Tan Chao, Chen Hui, Xia Chengyun
Department of Chemistry and Chemical Engineering, Yibin University, Yibin, Sichuan, 644007, PR China.
J Pharm Biomed Anal. 2009 Apr 5;49(3):746-52. doi: 10.1016/j.jpba.2008.12.010. Epub 2008 Dec 24.

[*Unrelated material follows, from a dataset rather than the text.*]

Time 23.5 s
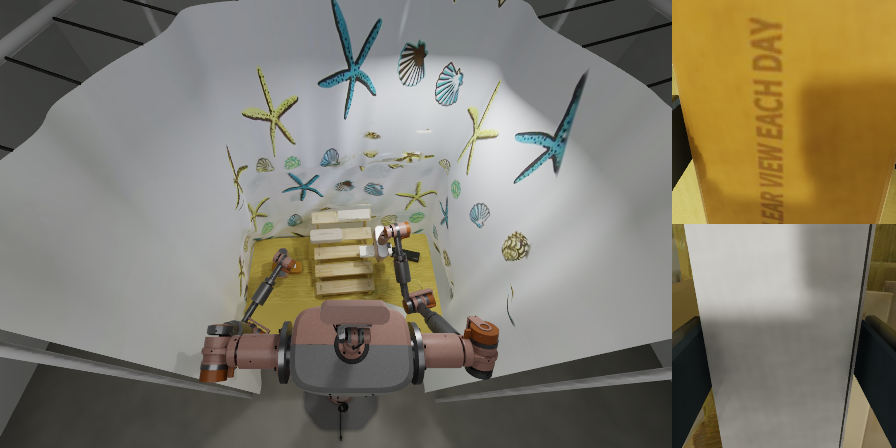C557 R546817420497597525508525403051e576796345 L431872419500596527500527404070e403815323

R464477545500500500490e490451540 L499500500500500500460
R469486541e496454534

Early detection of cancer is the key to effective treatment and long-term survival. Lung cancer is one of the most frequently occurring cancers and its early detection is particularly of interest. This work investigates the feasibility of a combination of Adaboost (ensemble from machining learning) using decision stumps as weak classifier and trace element analysis for predicting early lung cancer. A dataset involving the determination of 9 trace elements of 122 urine samples is used for illustration. Kennard and Stone (KS) algorithm coupled with an alternate re-sampling was used to realize sample set partitioning. The whole dataset was split into equally sized training and test set, which were then reversed to yield a second operating case, we called them case A and case B, respectively. The prediction results based on the Adaboost were compared with those from Fisher discriminant analysis (FDA). On the test set, the final Adaboost classifiers achieved a sensitivity of 100% for both cases, a specificity of 93.8%, 95.7%, and an overall accuracy of 95.1%, 96.7%, for case A and case B, respectively. In either case, Adaboost always achieves better performance than FDA; also, it is less sensitive to the composition of the training set compared to FDA and easy to control over-fitting. It seems that Adaboost is superior to FDA in the present task, indicating that integrating Adaboost and trace element analysis of urine can serve as a useful tool for diagnosing early lung cancer in clinical practice.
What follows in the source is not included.